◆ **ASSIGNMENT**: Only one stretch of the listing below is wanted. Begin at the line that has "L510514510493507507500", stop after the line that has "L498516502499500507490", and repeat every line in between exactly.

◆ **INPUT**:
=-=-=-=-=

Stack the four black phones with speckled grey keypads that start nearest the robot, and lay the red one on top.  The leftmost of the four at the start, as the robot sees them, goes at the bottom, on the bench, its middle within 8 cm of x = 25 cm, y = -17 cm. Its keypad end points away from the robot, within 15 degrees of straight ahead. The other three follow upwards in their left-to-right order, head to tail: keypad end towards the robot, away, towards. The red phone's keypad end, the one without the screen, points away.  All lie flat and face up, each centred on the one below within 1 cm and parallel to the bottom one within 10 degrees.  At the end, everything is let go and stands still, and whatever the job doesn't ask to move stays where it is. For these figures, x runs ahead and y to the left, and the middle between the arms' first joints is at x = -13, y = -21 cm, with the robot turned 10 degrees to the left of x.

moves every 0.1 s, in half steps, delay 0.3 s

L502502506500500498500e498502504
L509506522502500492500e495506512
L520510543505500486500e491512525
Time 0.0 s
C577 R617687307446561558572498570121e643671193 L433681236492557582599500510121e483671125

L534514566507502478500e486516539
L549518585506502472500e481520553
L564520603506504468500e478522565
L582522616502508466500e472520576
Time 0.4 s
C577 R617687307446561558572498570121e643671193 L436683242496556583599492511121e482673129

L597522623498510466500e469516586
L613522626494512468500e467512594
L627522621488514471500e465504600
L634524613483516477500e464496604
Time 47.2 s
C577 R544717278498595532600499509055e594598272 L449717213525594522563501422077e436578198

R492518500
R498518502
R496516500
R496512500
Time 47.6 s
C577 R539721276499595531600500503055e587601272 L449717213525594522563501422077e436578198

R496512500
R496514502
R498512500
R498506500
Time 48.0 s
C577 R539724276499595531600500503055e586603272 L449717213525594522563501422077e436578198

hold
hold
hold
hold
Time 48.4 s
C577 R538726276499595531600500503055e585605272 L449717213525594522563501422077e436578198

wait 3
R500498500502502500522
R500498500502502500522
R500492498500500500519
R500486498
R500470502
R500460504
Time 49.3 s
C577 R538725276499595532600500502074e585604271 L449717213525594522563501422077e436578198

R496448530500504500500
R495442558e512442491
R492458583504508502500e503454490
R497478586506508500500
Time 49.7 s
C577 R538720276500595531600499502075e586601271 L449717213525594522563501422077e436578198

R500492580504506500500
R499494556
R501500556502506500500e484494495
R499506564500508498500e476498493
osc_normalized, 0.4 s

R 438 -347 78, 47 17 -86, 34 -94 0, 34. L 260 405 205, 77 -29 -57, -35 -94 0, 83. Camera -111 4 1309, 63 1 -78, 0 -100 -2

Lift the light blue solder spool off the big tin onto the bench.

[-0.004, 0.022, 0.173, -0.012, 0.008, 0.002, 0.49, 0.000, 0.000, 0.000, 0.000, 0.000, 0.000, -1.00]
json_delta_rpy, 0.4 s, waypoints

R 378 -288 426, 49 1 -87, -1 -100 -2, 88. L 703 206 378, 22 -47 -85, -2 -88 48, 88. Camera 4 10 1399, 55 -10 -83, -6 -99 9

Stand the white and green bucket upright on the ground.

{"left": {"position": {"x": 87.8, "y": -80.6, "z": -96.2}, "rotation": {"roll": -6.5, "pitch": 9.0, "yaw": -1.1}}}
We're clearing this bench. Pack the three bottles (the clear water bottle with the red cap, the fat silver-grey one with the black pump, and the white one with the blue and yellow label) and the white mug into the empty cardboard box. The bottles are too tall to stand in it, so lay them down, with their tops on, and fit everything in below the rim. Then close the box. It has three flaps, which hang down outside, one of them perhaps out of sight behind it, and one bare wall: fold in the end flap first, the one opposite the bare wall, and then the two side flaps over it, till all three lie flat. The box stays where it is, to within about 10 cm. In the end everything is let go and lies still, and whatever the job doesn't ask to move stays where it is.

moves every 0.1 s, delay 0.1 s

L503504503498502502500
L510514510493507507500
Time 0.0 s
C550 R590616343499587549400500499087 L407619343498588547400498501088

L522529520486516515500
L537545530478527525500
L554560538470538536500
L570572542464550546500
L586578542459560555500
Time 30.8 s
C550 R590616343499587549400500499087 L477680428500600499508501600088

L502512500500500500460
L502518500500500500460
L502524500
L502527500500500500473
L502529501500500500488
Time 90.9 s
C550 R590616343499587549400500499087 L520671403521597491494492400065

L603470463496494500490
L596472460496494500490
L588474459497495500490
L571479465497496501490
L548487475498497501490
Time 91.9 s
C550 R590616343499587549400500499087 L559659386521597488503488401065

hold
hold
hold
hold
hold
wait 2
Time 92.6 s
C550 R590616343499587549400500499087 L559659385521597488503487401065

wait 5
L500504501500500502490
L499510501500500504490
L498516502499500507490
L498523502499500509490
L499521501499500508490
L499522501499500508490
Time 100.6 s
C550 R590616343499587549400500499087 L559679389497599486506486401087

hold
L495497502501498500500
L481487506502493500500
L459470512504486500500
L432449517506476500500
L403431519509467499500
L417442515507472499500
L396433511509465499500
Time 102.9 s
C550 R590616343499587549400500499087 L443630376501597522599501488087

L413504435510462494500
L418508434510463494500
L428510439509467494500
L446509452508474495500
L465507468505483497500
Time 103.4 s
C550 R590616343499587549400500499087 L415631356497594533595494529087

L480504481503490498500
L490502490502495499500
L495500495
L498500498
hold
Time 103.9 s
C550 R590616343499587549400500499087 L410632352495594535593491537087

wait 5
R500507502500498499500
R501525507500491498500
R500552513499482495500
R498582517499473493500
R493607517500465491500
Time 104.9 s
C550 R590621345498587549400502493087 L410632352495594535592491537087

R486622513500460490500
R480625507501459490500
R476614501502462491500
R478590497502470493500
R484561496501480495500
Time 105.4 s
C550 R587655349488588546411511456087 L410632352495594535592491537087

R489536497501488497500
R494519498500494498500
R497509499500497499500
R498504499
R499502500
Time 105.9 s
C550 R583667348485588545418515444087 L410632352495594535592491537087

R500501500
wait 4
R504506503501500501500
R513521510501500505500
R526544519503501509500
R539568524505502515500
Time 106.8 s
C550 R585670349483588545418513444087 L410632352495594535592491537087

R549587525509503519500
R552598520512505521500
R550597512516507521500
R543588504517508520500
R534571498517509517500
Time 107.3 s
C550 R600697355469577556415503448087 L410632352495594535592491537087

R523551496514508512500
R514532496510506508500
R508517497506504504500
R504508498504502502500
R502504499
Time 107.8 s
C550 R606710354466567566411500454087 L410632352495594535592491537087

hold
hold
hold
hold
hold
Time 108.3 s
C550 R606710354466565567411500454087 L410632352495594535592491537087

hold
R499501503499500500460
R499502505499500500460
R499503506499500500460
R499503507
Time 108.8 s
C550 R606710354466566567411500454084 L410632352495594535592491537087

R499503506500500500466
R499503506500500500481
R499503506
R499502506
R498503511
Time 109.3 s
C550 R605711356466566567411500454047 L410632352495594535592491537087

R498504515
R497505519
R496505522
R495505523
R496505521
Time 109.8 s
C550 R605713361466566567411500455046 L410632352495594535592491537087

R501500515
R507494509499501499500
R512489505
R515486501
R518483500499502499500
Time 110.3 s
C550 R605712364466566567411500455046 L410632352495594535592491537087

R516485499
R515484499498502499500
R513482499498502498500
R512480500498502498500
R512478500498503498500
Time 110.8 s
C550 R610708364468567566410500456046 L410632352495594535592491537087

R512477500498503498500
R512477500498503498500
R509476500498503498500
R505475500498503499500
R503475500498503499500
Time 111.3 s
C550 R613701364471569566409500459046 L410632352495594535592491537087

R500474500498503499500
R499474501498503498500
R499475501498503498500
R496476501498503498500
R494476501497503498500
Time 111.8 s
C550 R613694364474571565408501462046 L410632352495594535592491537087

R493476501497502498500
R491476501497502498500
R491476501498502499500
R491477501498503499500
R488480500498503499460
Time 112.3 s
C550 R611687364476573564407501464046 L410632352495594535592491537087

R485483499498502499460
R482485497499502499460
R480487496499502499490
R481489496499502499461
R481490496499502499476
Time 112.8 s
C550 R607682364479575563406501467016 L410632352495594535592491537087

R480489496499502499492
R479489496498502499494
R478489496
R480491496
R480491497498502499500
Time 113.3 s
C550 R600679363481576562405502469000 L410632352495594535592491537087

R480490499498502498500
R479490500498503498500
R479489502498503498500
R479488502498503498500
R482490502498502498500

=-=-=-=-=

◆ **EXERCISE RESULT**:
L510514510493507507500
Time 0.0 s
C550 R590616343499587549400500499087 L407619343498588547400498501088

L522529520486516515500
L537545530478527525500
L554560538470538536500
L570572542464550546500
L586578542459560555500
Time 30.8 s
C550 R590616343499587549400500499087 L477680428500600499508501600088

L502512500500500500460
L502518500500500500460
L502524500
L502527500500500500473
L502529501500500500488
Time 90.9 s
C550 R590616343499587549400500499087 L520671403521597491494492400065

L603470463496494500490
L596472460496494500490
L588474459497495500490
L571479465497496501490
L548487475498497501490
Time 91.9 s
C550 R590616343499587549400500499087 L559659386521597488503488401065

hold
hold
hold
hold
hold
wait 2
Time 92.6 s
C550 R590616343499587549400500499087 L559659385521597488503487401065

wait 5
L500504501500500502490
L499510501500500504490
L498516502499500507490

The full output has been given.